The Art-Music Forum

Little-known music of all eras => Discussion of obscure composers => Topic started by: Gauk on May 30, 2019, 11:52:38 am

Title: Leonid Polovinkin (1894-1949)
Post by: Gauk on May 30, 2019, 11:52:38 am
I have been listening with interest to the 7th symphony of Leonid Polovinkin. Particularly notable is the slow movement, which is one long unfolding melody. There doesn't seem to be much internet biographical information about the composer, a contemporary of Prokofiev, but it seems he wrote nine (!) symphonies of which only #7 and #9 have been recorded. It seems he went through the typical stages for a composer of his generation - influence of Scriabin, then experimentalist in the 1920s, and then moving to a social realist phase in the Stalin era.

It seems to me to be very surprising he is not better known. His works apparently include an opera based on JM Synge's "Playboy of the Western World", which would be interesting to hear.

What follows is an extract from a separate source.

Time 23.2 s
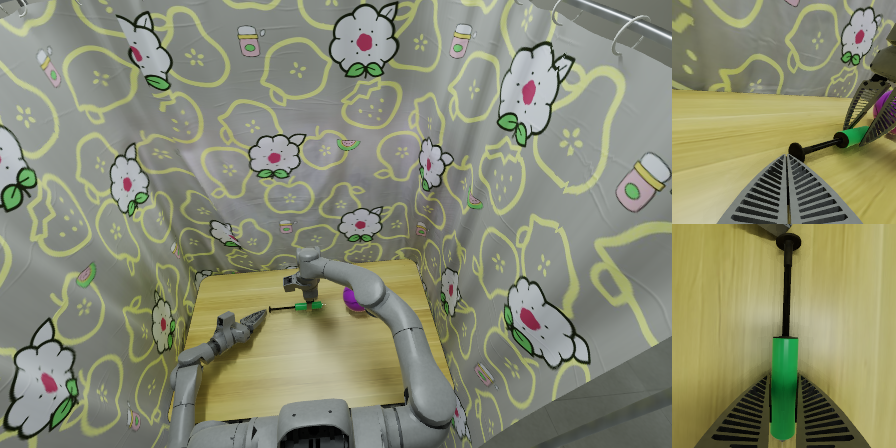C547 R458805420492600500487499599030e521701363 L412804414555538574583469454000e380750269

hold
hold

He is not even mentioned in SD Krebs's study of Soviet composers, though he does get an article in the 1953 Groves.

Title: Re: Leonid Polovinkin (1894-1949)
Post by: Dundonnell on May 30, 2019, 04:36:47 pm
I don't know if you have been listening to the work online. The Northern Flowers cd has a good deal of information about the composer in its booklet notes.

I must say that I find the Symphony No.7 an extremely attractive piece but also very "old-fashioned" and not what one would necessarily expect of a wartime Soviet symphony. It would certainly not have scared Borodin, Tchaikovsky or Glazunov and yet at the same time there seems actually nothing particularly "Russian" about it. Polovinkin was certainly no Prokofiev! Enjoyable on its own terms-which is of course how it should be enjoyed!